Comcast-NBC: Online Video Not a Threat to Cable

In a regulatory filing sent to the FCC today, Comcast (c CMCSA) and NBC said they don’t see online video distributors as a competitive threat, discounting the possibility of a an online video distributor emerging and competing with Comcast’s cable operations, as well as any consumer interest in adopting online video services in lieu of paying for a cable subscription.

As laid out in the filing, the companies argued that conditions shouldn’t be imposed on the transaction based on the possibility that online video distributors could one day compete directly with Comcast’s cable business, calling such a possibility “entirely speculative.” That’s because, they say, no online video distributor can offer the breadth of content that a cable company can, nor have any true, online-only multichannel video offerings emerged.

Comcast and NBC also downplayed consumer interest in adopting online services, poo-pooing consumer cord-cutting and calling online video viewing complementary to its core cable business. “Currently, online video does not compete with Comcast’s MVPD business. The video content that online distributors now provide is far more limited than the video content that Comcast Cable and other MVPDs provide to their subscribers. As a result, few consumers consider online video as a close substitute for MVPD service, and would therefore consider ‘cutting the cord,'” they wrote in the filing.

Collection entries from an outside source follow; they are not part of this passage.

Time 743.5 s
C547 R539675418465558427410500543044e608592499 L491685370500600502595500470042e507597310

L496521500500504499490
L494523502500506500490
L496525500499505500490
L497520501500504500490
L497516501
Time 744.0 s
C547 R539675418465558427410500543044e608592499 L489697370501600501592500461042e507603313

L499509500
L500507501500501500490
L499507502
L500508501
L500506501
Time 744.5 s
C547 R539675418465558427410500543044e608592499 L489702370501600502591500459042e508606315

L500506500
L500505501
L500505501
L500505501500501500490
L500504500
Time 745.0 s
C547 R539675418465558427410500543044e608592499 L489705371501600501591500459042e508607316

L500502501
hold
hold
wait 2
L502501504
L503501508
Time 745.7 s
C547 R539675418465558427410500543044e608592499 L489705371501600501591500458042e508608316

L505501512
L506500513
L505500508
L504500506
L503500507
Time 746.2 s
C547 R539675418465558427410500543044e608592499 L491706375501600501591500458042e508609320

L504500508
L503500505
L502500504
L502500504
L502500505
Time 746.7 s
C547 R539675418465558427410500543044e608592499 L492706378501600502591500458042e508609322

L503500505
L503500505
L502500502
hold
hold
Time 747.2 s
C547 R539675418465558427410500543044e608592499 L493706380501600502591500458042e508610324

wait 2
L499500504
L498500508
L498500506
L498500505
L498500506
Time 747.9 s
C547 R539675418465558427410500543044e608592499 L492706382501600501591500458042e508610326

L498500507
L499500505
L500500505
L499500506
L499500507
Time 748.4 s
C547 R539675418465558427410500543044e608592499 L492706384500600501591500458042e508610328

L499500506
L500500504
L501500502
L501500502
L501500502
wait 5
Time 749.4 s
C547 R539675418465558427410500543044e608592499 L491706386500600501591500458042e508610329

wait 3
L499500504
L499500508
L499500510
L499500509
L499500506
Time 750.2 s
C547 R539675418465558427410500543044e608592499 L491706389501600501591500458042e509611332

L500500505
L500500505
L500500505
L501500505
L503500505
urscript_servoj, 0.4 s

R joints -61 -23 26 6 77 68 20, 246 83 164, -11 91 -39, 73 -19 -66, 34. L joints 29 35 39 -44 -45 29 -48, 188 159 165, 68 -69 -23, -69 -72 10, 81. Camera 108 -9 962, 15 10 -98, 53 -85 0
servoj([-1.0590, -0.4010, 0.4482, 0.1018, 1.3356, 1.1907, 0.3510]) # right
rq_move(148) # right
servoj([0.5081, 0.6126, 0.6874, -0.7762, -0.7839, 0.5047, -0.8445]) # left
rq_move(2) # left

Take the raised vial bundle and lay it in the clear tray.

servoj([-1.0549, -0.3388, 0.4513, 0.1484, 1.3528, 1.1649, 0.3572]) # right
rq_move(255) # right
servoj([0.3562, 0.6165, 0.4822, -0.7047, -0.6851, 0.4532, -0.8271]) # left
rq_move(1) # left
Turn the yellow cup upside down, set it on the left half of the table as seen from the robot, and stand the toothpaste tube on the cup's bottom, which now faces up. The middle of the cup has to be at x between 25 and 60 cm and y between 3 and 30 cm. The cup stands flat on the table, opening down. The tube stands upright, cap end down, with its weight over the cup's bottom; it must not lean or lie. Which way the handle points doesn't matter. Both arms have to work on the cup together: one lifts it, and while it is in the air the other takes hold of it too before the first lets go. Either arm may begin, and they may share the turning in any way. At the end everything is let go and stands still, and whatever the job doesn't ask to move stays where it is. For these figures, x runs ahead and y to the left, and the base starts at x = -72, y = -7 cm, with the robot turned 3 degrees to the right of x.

All that said, the companies downplayed their ability to uniquely compete against an online-only video service if one were to emerge, claiming extreme fragmentation in the online video market, and saying that their combined Internet properties were too small to be much of a force in an online video. Noting that NBC online properties accounted for 1.8 percent of all professionally produced online video view, with Comcast properties making up less than 1 percent. Even if the companies included all views from Hulu, in which NBC has a minority stake, Comcast and NBC said they would only account for 5 percent of all online video views — not enough to pose a competitive threat.

Consumer watchdog group Public Knowledge said Comcast and NBC were understating the threat the combined entity posed to competition in online video. “We are incredulous [Ed. note: good word] that Comcast and NBCU would downplay Internet distribution of video at a time when the FCC has repeatedly identified online video as one of the primary drivers to broadband adoption,” Harold Feld, legal director of Public Knowledge, said in a statement.